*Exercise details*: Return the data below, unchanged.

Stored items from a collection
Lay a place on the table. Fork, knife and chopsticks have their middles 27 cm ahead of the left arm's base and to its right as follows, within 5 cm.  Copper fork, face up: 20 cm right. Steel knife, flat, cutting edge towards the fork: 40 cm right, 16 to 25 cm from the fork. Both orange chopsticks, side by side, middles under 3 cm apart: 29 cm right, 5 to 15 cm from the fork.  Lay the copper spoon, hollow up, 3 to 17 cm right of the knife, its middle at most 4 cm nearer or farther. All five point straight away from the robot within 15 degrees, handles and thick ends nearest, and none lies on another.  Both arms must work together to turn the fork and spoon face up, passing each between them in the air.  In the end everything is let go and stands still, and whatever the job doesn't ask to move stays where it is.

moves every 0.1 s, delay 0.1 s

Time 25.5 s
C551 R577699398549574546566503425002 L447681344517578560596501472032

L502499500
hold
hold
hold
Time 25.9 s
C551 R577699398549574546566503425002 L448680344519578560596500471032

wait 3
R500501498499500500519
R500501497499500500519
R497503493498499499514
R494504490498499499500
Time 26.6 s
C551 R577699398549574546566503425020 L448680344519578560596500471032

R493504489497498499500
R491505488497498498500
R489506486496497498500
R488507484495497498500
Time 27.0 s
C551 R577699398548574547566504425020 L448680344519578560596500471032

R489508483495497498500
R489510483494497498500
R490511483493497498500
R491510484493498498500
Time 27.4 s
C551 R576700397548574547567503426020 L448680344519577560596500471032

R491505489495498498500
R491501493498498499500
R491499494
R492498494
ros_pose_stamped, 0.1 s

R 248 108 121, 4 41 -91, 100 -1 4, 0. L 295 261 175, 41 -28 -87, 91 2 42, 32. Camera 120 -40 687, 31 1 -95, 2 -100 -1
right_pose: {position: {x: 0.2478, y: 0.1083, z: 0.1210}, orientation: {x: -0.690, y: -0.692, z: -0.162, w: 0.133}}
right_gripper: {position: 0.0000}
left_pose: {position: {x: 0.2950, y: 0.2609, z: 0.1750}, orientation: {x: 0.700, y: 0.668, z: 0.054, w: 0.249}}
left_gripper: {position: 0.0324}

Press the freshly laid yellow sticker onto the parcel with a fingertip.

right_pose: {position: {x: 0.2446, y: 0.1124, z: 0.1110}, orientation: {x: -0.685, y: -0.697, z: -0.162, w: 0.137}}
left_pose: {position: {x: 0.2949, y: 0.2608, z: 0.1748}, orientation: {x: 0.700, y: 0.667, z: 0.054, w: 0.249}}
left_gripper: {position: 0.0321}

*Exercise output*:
Lay a place on the table. Fork, knife and chopsticks have their middles 27 cm ahead of the left arm's base and to its right as follows, within 5 cm.  Copper fork, face up: 20 cm right. Steel knife, flat, cutting edge towards the fork: 40 cm right, 16 to 25 cm from the fork. Both orange chopsticks, side by side, middles under 3 cm apart: 29 cm right, 5 to 15 cm from the fork.  Lay the copper spoon, hollow up, 3 to 17 cm right of the knife, its middle at most 4 cm nearer or farther. All five point straight away from the robot within 15 degrees, handles and thick ends nearest, and none lies on another.  Both arms must work together to turn the fork and spoon face up, passing each between them in the air.  In the end everything is let go and stands still, and whatever the job doesn't ask to move stays where it is.

moves every 0.1 s, delay 0.1 s

Time 25.5 s
C551 R577699398549574546566503425002 L447681344517578560596501472032

L502499500
hold
hold
hold
Time 25.9 s
C551 R577699398549574546566503425002 L448680344519578560596500471032

wait 3
R500501498499500500519
R500501497499500500519
R497503493498499499514
R494504490498499499500
Time 26.6 s
C551 R577699398549574546566503425020 L448680344519578560596500471032

R493504489497498499500
R491505488497498498500
R489506486496497498500
R488507484495497498500
Time 27.0 s
C551 R577699398548574547566504425020 L448680344519578560596500471032

R489508483495497498500
R489510483494497498500
R490511483493497498500
R491510484493498498500
Time 27.4 s
C551 R576700397548574547567503426020 L448680344519577560596500471032

R491505489495498498500
R491501493498498499500
R491499494
R492498494
ros_pose_stamped, 0.1 s

R 248 108 121, 4 41 -91, 100 -1 4, 0. L 295 261 175, 41 -28 -87, 91 2 42, 32. Camera 120 -40 687, 31 1 -95, 2 -100 -1
right_pose: {position: {x: 0.2478, y: 0.1083, z: 0.1210}, orientation: {x: -0.690, y: -0.692, z: -0.162, w: 0.133}}
right_gripper: {position: 0.0000}
left_pose: {position: {x: 0.2950, y: 0.2609, z: 0.1750}, orientation: {x: 0.700, y: 0.668, z: 0.054, w: 0.249}}
left_gripper: {position: 0.0324}

Press the freshly laid yellow sticker onto the parcel with a fingertip.

right_pose: {position: {x: 0.2446, y: 0.1124, z: 0.1110}, orientation: {x: -0.685, y: -0.697, z: -0.162, w: 0.137}}
left_pose: {position: {x: 0.2949, y: 0.2608, z: 0.1748}, orientation: {x: 0.700, y: 0.667, z: 0.054, w: 0.249}}
left_gripper: {position: 0.0321}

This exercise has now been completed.